This afternoon, at teatime I noticed both Delia and Butterscotch had somehow got out of their enclosure and were wandering in a perplexed fashion around the playtower... so I raced down the garden assuming one of the children hadn't shut the electric gate properly again (like the last time Delia had a little adventure around the garden).  But no, gate shut, no evidence of escape route - they must have flown out.  Well, it has been a little gusty at times today, perhaps they were wind assisted?  Or am I simply putting off the inevitable necessary wing clipping?

So, the miscreants were duly escorted back in without too much fuss and bother - Butterscotch easily picked up and carried in, Delia had to be channelled between the rabbit fence and the electric fence again.  I decided that a little poo picking from the grass would be a good idea so that I could keep an eye on them for 10 minutes or so...they must have been exhausted by their adventure as within 5 minutes they were all huddled up preening together with Butterscotch in the middle, head under wing, catching 40 winks!

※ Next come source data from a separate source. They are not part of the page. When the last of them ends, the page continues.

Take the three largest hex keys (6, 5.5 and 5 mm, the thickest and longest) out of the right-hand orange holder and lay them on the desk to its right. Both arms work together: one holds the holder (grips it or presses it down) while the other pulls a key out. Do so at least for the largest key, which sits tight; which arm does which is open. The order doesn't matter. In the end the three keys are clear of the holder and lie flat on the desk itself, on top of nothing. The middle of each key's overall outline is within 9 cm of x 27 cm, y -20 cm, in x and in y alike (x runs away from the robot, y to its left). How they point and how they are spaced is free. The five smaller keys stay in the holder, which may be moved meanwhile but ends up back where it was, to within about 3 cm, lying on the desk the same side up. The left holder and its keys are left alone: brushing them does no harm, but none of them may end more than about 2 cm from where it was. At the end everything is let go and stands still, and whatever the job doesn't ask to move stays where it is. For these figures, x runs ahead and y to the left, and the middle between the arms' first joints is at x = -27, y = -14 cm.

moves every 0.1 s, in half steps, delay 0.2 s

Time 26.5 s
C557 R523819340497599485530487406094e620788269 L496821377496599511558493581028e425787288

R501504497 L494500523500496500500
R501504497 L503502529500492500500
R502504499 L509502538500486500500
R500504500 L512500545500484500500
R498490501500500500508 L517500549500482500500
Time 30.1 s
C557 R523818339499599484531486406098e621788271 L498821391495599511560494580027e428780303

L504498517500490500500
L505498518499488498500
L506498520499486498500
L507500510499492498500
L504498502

I lifted the hen house lid to check if a poo pick was necessary in there - and there it was, in the nesting box!!! Bold as brass.

So I have absolutely no idea when it was laid - sometime between 10.30am and 5.30pm... nor which hen laid it, as it is a perfect creamy colour, and we don't technically have any hens which should lay creamy coloured eggs!  So unless the shell colouring system of the responsible lady hasn't switched on yet.  It is so small, but seems so heavy.  I understand from my online investigations that it may not have a yolk in it, so we will see at breakfast in the morning.

Looking at the chickens, if we go for 'readiness to lay' indicators - darkening and enlarging of comb and wattles; propensity to squat submissively when I try to pick them up - we have 3 possible candidates: Butterscotch, Delia (though she definitely doesn't squat - nothing submissive about her! But she does have the reddest comb and largest wattles...though she is supposed to lay pure white eggs, not cream), or perhaps Margot (though she should lay very dark brown freckled eggs...).

My money's on Butterscotch.  Perhaps her escaping act was a victory lap?

Such clever animals!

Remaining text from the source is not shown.